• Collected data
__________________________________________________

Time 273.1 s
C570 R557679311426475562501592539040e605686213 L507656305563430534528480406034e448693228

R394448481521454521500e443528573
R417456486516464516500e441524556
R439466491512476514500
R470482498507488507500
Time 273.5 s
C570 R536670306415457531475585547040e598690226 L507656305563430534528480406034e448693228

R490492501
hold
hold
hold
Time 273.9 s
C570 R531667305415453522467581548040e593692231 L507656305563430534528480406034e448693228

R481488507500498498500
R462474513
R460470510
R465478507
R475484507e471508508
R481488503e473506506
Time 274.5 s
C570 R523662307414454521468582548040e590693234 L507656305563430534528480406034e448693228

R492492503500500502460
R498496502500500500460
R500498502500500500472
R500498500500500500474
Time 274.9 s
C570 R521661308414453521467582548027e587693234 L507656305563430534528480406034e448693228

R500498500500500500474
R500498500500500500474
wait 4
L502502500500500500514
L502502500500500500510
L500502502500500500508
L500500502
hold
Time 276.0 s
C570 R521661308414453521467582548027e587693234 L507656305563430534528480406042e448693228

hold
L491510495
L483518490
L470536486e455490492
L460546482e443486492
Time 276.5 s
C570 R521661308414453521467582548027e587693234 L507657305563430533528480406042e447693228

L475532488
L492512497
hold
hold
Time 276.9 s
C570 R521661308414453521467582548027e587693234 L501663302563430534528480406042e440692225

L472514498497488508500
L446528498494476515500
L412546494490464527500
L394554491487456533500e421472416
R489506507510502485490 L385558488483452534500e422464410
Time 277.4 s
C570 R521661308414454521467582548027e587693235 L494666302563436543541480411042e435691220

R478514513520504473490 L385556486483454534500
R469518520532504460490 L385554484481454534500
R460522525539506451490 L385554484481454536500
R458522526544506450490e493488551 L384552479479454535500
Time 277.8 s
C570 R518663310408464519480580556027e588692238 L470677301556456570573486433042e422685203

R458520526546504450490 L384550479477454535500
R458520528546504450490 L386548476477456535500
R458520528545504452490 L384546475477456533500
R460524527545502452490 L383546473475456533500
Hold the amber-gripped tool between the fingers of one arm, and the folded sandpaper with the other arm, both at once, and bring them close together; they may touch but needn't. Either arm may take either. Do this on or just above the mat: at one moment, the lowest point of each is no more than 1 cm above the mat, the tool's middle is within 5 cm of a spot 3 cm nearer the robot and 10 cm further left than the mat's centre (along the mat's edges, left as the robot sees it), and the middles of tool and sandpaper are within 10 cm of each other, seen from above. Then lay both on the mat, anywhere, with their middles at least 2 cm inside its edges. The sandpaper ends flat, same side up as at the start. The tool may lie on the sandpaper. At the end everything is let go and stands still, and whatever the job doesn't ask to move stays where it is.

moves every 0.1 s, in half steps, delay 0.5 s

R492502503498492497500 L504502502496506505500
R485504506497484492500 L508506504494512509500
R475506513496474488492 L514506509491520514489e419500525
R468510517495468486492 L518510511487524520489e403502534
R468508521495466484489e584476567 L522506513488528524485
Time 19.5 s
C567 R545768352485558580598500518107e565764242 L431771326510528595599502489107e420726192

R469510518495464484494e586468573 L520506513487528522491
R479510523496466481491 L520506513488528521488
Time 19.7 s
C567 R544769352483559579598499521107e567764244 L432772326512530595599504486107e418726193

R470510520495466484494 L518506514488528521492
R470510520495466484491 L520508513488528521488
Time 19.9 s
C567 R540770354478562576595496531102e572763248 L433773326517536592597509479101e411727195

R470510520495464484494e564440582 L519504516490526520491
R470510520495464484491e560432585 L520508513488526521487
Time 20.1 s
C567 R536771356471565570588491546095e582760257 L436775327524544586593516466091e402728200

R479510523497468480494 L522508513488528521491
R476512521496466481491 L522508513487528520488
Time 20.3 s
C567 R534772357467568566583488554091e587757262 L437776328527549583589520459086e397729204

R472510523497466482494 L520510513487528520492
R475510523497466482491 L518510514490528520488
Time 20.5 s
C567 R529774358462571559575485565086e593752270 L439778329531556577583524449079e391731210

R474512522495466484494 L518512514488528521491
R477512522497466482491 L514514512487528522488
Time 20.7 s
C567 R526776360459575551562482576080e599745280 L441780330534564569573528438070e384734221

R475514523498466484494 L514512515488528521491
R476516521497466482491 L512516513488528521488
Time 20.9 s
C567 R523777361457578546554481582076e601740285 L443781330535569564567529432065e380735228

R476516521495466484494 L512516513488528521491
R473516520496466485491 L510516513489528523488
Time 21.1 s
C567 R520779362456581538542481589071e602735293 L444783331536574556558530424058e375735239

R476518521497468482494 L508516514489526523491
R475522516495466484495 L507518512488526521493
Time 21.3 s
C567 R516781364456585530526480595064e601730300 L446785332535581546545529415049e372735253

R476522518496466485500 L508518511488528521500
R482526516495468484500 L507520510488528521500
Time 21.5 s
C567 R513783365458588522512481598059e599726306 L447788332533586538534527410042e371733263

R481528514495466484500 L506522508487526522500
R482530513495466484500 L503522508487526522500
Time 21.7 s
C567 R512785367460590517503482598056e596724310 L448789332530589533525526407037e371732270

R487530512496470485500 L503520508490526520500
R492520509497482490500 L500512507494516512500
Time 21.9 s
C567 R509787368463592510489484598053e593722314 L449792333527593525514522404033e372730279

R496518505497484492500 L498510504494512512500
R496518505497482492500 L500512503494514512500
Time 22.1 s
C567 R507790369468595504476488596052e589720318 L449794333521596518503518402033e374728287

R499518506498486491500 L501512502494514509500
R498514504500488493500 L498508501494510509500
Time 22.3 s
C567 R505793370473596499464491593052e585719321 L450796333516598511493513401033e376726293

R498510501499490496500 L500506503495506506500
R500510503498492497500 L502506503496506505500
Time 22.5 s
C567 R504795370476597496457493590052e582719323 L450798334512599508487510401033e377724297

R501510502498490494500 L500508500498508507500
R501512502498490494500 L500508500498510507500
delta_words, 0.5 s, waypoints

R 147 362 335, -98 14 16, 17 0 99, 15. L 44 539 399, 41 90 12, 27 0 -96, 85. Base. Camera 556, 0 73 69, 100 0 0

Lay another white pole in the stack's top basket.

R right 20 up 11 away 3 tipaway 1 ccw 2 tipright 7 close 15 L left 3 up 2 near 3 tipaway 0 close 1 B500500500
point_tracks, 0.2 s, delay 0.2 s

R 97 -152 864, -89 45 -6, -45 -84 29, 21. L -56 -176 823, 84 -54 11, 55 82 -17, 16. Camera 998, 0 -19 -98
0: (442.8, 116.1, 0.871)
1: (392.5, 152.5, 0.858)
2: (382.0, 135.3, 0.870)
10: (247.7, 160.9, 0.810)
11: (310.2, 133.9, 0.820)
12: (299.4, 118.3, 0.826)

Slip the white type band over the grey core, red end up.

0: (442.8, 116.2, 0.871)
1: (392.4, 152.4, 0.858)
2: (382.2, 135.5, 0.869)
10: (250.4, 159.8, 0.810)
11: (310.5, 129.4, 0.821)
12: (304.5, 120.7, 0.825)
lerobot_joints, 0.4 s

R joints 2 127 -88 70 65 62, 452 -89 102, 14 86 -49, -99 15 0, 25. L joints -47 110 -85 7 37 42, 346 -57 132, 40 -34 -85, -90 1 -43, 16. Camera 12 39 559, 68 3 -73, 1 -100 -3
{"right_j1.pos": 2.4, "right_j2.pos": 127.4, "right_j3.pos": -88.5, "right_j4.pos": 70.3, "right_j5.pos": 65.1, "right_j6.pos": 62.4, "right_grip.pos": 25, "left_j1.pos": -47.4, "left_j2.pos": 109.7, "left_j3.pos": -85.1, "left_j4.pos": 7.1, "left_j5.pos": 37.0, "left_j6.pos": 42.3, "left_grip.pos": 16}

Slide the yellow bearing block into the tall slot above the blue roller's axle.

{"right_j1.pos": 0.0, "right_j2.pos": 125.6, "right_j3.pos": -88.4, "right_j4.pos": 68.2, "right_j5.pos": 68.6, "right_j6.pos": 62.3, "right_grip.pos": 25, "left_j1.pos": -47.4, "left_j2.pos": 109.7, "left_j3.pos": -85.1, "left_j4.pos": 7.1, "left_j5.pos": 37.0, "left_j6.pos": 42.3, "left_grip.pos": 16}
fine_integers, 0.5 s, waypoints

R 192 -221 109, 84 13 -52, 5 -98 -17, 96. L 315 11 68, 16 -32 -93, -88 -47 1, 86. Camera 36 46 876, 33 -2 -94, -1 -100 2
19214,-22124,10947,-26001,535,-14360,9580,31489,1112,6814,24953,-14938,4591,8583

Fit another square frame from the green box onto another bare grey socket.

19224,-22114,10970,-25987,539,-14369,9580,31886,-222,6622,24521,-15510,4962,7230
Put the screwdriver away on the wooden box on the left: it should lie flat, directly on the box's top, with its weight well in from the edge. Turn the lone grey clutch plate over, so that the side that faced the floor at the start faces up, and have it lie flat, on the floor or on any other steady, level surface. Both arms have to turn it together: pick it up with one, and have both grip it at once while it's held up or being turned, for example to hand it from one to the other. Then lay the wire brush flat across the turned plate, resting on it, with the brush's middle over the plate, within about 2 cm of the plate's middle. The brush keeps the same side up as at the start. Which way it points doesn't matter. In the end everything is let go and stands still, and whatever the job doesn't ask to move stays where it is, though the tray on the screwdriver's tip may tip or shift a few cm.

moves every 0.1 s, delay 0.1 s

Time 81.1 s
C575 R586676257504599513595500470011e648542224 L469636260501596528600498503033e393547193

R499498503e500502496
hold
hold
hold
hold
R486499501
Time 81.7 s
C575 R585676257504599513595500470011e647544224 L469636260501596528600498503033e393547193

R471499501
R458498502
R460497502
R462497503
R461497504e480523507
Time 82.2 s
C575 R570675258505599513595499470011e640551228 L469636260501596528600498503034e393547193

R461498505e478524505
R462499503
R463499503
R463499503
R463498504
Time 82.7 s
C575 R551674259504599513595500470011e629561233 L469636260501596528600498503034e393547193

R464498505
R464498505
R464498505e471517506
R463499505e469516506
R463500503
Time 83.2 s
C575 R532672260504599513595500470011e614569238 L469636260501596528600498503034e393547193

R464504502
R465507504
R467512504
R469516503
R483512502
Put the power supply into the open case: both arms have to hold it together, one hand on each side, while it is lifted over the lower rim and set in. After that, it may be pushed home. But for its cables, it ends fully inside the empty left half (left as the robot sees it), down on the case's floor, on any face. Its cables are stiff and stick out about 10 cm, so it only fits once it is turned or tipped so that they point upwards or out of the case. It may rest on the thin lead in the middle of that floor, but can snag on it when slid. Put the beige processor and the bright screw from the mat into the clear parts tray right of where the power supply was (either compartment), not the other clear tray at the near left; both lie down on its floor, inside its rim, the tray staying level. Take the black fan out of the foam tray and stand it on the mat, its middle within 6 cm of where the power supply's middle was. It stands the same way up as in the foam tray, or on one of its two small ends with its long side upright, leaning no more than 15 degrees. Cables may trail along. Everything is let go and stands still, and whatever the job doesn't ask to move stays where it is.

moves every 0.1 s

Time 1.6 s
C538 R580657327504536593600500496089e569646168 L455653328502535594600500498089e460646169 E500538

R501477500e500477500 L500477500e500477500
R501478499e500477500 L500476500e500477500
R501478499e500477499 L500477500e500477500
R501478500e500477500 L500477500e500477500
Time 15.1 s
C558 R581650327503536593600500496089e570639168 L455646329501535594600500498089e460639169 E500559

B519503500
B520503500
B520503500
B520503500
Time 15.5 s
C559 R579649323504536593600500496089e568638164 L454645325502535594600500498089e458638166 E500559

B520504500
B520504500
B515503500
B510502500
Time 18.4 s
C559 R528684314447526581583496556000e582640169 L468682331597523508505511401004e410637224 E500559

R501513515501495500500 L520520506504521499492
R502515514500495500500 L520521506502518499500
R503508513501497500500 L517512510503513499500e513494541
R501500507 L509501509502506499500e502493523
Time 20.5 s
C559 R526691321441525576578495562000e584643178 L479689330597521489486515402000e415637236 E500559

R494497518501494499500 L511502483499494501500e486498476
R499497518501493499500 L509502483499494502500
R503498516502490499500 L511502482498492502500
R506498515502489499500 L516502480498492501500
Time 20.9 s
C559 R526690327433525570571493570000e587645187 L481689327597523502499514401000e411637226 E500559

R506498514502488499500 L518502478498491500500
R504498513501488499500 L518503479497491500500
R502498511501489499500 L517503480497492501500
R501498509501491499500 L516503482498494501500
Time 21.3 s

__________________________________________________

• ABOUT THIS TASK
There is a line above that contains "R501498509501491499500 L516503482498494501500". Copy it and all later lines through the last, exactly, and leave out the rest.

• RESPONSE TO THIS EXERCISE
R501498509501491499500 L516503482498494501500
Time 21.3 s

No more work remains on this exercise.